第32話(ふわっとした感じで)
カイルに問いかけられたメルは、先ほど“鑑定スキル”によって必要になったものの話をする。
「“マタタビ森草”“クラッケン石”“メメアの花”“ロエアルト水”どれも貴重で手に入れるのが難しい品だな。以前、貴重な物図鑑で見た記憶が有るが……」
カイルが呻くように呟き、その話を聞いて僕は、
「そういえばミストフィアさんもそう言っていたかも」
「タクミのその“鑑定スキル”では何処で採れるかといった情報は出ないのか?」
「そこまでは、表示されなかった」
そう言われて僕は、これでは力になれないと気づいて気落ちしてしまう。
これで手に入れたいものが何処にあるのか情報があれば、そう僕が思っているとそこでレイトが、
「そういえばそのタクミの“鑑定スキル”はどうやって、表される内容が決定されているのでしょうか?」
「えっと、何となく使っているので僕にはよく分からないです」
「……何となく、ですか。

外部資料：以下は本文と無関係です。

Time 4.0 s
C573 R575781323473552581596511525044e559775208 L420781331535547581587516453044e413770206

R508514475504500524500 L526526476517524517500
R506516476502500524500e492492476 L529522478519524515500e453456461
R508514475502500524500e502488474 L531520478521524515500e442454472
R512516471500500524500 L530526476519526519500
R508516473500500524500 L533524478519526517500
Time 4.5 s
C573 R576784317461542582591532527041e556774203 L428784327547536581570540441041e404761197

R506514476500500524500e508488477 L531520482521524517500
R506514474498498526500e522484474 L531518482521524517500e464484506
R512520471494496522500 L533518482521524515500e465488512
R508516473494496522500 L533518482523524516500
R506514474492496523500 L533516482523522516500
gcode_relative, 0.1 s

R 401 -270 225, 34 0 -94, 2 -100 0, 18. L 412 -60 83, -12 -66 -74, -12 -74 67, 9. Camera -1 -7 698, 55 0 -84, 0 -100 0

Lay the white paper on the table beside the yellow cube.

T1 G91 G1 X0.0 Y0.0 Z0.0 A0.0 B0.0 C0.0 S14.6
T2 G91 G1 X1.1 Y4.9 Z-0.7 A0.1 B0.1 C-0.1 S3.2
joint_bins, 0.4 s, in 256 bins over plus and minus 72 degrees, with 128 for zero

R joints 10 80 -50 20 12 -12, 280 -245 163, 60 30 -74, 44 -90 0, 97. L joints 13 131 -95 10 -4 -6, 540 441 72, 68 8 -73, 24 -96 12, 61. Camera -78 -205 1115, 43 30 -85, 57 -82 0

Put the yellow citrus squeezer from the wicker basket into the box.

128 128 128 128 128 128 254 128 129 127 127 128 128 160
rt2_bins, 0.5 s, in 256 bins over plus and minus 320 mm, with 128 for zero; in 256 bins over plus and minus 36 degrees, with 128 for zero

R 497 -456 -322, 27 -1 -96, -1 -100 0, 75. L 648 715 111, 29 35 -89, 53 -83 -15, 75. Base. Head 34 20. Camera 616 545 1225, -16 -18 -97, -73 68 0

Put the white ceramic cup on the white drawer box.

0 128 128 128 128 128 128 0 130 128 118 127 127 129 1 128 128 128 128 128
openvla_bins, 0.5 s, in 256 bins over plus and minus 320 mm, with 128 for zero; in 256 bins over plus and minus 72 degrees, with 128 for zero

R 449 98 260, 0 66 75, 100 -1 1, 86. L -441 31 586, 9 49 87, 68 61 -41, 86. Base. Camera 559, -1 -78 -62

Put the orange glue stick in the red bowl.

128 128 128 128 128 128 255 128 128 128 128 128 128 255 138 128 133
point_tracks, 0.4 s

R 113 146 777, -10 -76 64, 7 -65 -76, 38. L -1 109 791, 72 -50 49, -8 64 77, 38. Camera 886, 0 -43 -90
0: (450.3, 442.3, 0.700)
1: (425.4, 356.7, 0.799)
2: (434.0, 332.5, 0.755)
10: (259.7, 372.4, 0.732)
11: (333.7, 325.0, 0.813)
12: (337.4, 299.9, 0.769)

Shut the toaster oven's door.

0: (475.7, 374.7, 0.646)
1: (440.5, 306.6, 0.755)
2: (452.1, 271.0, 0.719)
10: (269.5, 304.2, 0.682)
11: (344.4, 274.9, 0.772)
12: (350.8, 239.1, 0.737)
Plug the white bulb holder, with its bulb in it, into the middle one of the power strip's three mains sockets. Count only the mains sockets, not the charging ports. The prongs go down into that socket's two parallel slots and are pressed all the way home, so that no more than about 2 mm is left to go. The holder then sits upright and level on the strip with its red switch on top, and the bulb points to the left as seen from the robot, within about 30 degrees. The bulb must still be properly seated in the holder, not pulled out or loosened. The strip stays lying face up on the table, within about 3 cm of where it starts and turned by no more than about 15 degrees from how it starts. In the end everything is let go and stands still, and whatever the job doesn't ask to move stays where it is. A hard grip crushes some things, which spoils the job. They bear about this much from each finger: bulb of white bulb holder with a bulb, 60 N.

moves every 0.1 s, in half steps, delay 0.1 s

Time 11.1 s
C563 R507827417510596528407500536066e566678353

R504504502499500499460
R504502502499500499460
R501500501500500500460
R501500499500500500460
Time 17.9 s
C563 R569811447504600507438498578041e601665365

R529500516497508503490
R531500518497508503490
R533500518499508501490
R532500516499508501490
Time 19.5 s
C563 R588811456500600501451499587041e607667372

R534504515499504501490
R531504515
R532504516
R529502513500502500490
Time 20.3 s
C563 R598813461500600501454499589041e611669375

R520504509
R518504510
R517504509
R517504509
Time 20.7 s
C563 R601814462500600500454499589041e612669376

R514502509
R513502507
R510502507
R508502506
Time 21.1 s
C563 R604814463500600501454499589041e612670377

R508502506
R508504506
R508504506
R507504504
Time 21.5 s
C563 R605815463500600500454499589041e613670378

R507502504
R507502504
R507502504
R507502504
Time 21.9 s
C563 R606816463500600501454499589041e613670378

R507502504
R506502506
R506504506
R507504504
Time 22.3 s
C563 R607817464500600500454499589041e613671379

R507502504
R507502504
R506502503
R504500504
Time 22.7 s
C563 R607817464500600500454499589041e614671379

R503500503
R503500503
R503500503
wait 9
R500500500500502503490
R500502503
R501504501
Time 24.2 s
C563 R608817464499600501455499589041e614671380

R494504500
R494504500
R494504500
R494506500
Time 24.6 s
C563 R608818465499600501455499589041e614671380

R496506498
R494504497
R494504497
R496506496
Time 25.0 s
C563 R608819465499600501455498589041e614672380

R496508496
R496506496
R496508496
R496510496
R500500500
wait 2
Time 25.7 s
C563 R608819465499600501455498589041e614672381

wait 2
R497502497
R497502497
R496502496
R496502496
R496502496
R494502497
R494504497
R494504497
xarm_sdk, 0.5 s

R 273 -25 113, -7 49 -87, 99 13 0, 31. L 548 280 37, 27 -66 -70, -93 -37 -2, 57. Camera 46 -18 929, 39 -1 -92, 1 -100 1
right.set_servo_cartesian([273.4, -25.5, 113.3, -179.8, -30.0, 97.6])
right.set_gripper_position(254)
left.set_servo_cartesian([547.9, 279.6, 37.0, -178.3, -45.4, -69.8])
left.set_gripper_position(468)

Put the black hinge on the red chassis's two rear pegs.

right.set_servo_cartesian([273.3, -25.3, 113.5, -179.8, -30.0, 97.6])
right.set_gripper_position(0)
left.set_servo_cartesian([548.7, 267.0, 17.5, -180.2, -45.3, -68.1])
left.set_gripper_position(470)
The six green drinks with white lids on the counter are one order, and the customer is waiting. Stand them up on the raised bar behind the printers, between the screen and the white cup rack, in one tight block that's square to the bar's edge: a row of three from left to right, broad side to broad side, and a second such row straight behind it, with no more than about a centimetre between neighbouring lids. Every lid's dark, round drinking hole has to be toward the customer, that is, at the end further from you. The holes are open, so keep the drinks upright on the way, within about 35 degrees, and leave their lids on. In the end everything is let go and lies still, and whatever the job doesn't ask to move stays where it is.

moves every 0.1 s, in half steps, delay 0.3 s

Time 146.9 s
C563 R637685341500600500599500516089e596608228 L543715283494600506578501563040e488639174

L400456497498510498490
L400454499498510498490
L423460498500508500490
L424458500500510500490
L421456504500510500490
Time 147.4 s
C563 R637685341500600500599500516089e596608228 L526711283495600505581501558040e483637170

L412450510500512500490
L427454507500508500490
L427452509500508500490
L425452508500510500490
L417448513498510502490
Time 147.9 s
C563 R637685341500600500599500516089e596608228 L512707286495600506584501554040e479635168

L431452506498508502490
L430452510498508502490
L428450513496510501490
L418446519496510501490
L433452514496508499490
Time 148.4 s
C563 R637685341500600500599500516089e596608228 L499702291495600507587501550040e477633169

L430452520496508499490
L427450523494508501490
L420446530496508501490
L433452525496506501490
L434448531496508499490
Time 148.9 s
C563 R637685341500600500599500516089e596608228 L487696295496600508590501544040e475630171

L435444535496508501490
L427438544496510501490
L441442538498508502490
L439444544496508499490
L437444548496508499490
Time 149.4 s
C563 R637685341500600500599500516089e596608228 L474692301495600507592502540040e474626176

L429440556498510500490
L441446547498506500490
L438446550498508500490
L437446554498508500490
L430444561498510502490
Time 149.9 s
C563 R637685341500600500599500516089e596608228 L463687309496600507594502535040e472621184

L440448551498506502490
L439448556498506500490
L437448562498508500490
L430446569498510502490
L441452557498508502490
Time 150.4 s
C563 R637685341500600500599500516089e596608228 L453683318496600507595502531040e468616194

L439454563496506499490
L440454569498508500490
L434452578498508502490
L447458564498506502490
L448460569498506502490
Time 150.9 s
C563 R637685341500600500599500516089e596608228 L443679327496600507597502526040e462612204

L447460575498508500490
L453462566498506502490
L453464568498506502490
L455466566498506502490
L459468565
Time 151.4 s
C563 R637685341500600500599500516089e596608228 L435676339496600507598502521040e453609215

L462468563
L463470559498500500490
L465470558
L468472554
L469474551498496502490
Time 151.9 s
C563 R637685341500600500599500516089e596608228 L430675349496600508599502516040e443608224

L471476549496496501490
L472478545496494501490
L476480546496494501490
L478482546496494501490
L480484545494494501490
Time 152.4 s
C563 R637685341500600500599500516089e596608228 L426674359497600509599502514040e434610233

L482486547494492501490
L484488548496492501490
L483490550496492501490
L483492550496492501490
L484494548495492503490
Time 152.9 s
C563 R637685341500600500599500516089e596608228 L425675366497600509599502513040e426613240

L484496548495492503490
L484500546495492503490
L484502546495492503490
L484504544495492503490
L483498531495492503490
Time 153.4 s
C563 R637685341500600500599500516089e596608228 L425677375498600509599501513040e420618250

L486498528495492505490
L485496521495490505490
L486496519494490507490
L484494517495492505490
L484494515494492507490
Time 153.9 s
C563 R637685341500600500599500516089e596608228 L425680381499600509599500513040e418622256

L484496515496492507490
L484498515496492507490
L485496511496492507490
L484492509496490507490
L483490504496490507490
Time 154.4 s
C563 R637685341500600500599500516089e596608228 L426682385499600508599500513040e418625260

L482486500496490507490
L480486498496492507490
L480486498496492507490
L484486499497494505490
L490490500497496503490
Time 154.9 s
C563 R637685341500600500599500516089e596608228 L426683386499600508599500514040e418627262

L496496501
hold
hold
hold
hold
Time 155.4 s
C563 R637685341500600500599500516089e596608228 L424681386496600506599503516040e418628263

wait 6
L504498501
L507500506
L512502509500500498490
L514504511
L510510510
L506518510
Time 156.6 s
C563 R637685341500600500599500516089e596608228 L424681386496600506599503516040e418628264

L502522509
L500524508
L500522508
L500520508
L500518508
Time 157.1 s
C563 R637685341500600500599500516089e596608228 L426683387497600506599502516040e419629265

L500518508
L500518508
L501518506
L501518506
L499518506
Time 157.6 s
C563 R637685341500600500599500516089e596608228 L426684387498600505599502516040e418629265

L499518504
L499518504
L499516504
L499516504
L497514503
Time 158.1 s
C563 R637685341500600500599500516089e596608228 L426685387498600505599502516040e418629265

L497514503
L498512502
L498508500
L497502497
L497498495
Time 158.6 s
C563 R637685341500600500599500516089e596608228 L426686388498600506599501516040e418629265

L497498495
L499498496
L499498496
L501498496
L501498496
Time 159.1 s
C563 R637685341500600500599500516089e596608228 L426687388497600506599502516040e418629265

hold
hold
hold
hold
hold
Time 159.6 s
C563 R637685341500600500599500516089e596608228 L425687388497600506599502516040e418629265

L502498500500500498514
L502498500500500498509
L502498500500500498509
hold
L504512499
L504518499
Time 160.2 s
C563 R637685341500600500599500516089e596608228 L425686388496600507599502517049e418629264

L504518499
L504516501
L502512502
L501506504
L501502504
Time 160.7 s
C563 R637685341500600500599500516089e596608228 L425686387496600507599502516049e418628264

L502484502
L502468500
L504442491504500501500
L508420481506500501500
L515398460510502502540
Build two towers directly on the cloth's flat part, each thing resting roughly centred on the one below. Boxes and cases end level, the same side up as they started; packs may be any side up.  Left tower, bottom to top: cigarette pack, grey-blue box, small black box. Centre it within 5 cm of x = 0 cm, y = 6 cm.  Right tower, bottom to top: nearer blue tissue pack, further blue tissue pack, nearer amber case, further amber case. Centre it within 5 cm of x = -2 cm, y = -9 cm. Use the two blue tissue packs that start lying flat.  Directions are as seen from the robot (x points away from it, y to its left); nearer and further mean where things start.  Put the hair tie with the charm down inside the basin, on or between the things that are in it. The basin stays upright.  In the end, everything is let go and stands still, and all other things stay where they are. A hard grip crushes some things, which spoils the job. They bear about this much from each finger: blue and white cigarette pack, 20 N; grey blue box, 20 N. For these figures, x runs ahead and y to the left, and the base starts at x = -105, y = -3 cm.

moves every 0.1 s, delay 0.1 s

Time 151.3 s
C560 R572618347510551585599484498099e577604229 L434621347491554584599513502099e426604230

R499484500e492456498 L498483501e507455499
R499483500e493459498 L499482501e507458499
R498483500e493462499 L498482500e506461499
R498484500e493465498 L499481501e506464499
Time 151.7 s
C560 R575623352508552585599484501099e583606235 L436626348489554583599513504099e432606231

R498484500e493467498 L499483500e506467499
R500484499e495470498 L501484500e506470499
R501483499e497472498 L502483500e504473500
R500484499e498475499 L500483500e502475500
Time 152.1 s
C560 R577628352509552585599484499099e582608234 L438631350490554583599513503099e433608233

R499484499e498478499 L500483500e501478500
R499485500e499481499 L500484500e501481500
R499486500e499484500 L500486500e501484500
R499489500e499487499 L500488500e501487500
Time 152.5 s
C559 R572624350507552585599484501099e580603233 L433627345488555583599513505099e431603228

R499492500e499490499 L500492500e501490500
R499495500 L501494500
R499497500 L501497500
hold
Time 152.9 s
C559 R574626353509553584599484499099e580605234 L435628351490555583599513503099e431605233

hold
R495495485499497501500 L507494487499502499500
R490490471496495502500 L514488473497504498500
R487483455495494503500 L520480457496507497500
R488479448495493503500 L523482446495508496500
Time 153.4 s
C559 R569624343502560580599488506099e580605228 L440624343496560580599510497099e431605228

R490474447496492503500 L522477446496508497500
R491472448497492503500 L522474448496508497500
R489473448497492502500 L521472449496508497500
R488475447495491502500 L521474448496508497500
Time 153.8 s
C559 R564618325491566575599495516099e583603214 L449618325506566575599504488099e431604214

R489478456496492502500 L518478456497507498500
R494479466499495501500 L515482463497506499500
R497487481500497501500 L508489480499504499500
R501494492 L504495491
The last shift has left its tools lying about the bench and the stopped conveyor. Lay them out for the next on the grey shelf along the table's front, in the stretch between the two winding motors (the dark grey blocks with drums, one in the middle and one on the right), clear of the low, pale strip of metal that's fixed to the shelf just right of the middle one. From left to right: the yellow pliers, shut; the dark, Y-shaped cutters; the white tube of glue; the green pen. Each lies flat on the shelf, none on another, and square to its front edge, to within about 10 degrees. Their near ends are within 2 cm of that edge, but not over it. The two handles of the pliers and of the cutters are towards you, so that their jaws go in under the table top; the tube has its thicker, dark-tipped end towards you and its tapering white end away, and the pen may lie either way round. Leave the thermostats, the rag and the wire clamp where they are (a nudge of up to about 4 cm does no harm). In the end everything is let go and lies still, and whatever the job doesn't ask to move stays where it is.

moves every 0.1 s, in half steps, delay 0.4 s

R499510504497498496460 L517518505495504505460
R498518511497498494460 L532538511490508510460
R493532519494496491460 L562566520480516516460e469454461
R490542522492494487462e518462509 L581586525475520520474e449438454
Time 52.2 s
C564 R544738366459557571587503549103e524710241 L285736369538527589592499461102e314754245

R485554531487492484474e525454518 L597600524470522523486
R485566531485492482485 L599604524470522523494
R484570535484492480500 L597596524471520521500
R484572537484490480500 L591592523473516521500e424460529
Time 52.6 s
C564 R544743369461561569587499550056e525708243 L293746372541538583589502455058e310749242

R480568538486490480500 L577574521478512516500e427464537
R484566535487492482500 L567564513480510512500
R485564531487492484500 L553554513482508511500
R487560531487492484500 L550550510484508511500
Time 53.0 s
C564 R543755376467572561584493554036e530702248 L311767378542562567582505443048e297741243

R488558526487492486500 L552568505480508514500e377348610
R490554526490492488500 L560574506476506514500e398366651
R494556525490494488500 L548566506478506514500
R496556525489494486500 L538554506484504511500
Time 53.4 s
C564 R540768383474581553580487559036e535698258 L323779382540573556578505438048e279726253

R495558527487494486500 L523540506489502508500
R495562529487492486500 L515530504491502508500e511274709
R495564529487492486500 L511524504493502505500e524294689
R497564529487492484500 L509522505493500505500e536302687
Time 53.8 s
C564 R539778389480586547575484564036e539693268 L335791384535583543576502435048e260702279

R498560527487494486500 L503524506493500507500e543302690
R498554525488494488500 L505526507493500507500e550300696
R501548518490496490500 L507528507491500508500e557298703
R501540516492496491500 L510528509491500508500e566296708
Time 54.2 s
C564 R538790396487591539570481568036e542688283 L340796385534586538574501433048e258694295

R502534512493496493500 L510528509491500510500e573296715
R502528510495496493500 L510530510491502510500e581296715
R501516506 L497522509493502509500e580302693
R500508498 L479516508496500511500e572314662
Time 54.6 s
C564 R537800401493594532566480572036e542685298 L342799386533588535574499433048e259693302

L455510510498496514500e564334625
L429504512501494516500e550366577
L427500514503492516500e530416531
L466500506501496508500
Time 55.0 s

ふむ。普通なら、“鑑定スキル”として表される要素も設定ができるはずです。それによって魔力の消費量が違いますしね」
「え! そうだったのですか! でもそうなると能力の発現条件ってどうなっているんだろう」
ただ単に、“ゲーム”みたいに? といったふわっとした感じで魔法を僕は使っていたのだ。
でもこうやって大量の情報が出てくる条件が、僕の中である程度設定されているらしい。
けれどそれをどうやって知ればいいのだろうか?
そう僕が思っているとそこでレイトが、緑色の表紙に金色の意匠の施されたある本を取り出してきた。
「旅のお供に、貴重な物が載っている図鑑を持ってきたのは、良かったのかもしれません。まずは“マタタビ森草”ですが……これですね」
そう言って見せてきたのは、猫耳がいくつもついたような草の絵だった。
下の方を見るとそこには、“マタタビ森草”と書かれている。
でもこれを見せられて僕はどうしろというのかと思ってレイトを見上げると、
「もしかしたなら、タクミのその発動条件には連想されるものが、細かく情報が表示されるのかもしれません。リーフィアの病気の話を聞いて、治ったらなと思いませんでしたか?」
「それは……病気の人がいたらそう思うよ」
「それが連想されて、ステータス画面に出てきたのかもしれません。そしてここには植物などの図鑑があります。これから連想して、産出地や採取地を呼び出したり出来ませんか?」
その提案に僕は、なるほどと思って、図鑑に向かって、正確にはその絵に向かって“鑑定スキル”を使う。
ピンク色の光の枠が出てきたかと思うと、大量の採取地などの情報が出ていて、そのうちの一つを見ていたメルが、
「確かこの場所、別荘の近くだ」
「本当! じゃあそこに行けば手に入るね! ここから遠い?」
「そこまで遠くない。よし、他のも全部調べて、ミストフィア兄様に報告だ! レイト、タクミ、ありがとう!」
メルが嬉しそうにレイトにお礼をいい、次に僕にもお礼をいう。
いいことをした気持ちになりながら、僕は更に別の必要な物を探して“鑑定スキル”を使い調べていく。
そんな僕達の後ろでカイルがレイトに、
「やけにレイトはやる気だな」
「メルの弟ですから」
「……なるほど」
そういった会話をしていたのだけれど、場所が幾つも分かった僕とメルはその興奮で全く気づいていなかったのだった。